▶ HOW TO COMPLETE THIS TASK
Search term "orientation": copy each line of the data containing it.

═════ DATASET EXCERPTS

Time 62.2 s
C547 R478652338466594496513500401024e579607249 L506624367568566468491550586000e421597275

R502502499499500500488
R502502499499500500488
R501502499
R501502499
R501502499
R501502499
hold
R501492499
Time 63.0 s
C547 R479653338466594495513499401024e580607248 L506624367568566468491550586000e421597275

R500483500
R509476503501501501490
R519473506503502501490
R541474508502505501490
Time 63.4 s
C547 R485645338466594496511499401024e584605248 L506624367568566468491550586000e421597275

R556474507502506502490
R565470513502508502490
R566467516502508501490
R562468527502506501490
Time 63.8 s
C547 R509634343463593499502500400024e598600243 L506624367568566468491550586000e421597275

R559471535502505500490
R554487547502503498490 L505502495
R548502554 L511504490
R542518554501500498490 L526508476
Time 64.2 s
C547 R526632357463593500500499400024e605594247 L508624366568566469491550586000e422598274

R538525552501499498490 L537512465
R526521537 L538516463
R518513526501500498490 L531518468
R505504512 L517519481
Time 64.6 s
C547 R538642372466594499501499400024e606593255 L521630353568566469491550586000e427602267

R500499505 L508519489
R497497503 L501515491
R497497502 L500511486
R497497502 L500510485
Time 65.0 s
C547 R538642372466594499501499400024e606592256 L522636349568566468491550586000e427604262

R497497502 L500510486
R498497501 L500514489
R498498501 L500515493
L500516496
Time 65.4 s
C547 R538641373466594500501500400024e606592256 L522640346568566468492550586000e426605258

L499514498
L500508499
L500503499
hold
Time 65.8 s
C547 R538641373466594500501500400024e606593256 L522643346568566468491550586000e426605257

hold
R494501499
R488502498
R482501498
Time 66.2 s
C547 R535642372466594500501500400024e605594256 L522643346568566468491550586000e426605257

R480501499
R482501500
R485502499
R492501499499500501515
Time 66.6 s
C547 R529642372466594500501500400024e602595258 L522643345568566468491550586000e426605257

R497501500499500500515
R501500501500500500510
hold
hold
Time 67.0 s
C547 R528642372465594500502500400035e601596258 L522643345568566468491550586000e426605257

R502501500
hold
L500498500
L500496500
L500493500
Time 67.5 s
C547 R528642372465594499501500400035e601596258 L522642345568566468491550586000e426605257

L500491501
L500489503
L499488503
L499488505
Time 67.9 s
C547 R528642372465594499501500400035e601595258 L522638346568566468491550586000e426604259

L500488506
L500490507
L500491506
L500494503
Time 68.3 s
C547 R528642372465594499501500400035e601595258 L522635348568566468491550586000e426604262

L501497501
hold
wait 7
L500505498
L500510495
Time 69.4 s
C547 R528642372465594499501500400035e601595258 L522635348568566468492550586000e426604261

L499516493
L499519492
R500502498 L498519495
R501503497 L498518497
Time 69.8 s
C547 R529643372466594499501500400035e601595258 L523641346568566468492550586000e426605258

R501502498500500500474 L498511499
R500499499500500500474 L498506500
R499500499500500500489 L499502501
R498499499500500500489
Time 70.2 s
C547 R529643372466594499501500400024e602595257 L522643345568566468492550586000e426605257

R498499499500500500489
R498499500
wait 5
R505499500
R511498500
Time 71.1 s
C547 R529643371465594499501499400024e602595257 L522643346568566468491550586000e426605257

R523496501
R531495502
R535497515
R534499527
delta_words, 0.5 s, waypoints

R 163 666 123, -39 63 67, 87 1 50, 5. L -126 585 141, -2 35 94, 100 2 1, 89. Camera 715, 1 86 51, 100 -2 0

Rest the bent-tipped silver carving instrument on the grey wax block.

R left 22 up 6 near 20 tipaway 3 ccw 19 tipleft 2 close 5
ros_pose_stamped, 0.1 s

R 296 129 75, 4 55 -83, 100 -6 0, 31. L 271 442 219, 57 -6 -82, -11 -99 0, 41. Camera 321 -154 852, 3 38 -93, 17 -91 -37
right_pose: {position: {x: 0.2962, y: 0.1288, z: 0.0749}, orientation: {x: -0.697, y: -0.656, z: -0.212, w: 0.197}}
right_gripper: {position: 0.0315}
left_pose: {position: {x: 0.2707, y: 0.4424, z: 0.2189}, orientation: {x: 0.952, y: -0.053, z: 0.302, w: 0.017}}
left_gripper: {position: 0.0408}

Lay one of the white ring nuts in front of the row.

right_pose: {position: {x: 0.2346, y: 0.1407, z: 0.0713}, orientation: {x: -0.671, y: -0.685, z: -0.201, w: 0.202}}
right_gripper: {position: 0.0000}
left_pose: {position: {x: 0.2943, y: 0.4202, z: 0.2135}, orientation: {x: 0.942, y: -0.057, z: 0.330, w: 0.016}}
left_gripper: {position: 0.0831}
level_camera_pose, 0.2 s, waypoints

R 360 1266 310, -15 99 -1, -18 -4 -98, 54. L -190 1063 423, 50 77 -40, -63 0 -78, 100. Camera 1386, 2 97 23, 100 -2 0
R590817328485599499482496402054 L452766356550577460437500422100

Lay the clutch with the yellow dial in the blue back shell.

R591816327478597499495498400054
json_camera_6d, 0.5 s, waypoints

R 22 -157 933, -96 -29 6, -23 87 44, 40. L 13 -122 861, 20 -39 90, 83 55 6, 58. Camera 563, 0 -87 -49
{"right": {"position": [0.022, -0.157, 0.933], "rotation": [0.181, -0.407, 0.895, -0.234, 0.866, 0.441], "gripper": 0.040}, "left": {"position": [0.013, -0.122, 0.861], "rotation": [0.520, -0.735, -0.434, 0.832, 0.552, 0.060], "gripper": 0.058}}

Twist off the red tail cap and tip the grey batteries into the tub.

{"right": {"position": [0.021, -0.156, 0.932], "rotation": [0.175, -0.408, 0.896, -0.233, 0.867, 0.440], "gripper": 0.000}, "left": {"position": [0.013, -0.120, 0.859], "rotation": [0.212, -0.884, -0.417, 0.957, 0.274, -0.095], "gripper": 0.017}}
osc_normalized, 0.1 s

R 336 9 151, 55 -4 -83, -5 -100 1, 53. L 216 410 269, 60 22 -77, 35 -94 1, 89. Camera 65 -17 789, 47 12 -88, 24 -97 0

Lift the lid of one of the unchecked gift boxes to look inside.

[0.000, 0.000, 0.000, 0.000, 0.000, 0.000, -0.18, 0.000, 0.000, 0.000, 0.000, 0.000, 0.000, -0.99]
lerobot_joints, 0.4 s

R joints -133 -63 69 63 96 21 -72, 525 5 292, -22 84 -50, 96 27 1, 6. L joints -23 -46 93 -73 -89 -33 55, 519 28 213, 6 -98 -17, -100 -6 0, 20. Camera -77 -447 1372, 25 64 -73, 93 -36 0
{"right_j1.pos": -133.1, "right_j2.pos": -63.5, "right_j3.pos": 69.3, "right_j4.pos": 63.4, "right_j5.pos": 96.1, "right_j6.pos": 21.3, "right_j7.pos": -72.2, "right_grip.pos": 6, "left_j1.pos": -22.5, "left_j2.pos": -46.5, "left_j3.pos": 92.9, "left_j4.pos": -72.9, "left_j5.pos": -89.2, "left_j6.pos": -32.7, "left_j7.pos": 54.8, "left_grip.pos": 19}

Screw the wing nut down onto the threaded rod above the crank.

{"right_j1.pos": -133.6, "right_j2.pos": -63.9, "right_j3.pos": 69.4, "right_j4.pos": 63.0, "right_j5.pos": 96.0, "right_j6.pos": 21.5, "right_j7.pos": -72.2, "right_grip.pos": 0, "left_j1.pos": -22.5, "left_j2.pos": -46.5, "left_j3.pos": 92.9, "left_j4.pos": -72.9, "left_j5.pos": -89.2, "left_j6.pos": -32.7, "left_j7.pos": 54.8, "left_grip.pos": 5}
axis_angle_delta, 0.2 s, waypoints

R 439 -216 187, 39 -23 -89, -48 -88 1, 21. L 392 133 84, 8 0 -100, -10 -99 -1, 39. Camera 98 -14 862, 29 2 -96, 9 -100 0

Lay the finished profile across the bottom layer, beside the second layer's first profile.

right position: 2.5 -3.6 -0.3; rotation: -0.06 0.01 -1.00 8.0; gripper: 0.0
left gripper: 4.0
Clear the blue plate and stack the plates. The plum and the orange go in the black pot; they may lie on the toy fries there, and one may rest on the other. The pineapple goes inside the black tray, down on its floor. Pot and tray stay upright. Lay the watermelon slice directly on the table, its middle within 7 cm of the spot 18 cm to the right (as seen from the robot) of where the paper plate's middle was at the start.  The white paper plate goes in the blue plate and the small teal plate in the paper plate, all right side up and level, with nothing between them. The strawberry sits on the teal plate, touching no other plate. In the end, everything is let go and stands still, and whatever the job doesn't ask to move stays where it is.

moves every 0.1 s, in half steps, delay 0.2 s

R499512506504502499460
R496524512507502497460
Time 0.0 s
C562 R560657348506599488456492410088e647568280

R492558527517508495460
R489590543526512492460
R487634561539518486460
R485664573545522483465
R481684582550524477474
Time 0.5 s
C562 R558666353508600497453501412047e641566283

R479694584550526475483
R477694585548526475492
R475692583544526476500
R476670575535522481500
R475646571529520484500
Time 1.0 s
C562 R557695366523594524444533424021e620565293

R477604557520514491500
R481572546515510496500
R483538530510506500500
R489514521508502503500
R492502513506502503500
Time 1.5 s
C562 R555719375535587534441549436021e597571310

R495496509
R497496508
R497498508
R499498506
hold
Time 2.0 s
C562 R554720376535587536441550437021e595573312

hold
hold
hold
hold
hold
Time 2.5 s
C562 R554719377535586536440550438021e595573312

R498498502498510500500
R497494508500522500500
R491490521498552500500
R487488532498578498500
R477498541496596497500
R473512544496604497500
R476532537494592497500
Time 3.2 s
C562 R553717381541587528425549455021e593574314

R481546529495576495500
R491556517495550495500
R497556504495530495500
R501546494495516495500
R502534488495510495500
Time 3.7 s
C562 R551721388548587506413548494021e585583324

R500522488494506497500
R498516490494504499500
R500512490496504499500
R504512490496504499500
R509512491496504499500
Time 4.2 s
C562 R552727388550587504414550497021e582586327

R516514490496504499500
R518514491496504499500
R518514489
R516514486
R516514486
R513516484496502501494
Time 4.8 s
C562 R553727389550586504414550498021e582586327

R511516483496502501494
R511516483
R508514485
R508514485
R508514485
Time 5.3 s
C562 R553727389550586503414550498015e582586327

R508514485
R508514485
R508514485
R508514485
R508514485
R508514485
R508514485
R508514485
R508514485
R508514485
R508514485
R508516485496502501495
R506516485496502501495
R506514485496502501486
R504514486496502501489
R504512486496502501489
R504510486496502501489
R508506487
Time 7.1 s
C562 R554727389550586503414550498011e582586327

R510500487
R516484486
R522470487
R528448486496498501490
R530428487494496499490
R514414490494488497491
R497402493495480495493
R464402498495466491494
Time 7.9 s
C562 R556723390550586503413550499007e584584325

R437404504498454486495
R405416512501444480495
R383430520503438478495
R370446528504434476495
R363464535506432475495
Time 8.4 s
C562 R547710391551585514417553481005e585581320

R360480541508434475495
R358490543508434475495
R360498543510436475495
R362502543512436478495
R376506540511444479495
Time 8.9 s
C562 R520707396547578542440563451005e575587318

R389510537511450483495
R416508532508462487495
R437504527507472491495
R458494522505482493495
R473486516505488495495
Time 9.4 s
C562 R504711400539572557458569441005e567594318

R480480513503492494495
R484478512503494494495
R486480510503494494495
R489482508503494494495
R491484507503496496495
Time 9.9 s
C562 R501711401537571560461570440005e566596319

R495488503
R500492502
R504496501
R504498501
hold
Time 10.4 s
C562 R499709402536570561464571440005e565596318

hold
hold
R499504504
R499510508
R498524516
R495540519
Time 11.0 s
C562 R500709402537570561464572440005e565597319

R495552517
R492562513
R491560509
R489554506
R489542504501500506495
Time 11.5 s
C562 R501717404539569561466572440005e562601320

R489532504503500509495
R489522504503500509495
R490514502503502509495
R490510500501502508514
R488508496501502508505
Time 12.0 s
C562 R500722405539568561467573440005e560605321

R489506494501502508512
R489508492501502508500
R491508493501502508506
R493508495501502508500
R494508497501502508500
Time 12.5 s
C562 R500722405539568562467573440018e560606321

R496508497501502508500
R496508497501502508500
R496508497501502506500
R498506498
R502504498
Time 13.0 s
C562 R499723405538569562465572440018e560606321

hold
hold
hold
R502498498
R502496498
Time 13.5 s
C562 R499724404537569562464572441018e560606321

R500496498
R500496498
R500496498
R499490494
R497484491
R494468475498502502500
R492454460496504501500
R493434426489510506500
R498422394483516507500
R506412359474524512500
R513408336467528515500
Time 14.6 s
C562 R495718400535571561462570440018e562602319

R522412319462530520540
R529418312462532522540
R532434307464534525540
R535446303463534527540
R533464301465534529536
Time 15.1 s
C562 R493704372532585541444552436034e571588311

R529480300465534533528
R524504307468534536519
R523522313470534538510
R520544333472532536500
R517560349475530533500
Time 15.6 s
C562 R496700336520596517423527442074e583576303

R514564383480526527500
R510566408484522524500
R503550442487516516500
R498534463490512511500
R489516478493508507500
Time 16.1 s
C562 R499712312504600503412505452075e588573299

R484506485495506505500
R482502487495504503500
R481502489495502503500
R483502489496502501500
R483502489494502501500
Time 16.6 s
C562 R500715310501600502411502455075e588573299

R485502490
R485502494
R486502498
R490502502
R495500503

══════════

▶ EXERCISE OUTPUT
right_pose: {position: {x: 0.2962, y: 0.1288, z: 0.0749}, orientation: {x: -0.697, y: -0.656, z: -0.212, w: 0.197}}
left_pose: {position: {x: 0.2707, y: 0.4424, z: 0.2189}, orientation: {x: 0.952, y: -0.053, z: 0.302, w: 0.017}}
right_pose: {position: {x: 0.2346, y: 0.1407, z: 0.0713}, orientation: {x: -0.671, y: -0.685, z: -0.201, w: 0.202}}
left_pose: {position: {x: 0.2943, y: 0.4202, z: 0.2135}, orientation: {x: 0.942, y: -0.057, z: 0.330, w: 0.016}}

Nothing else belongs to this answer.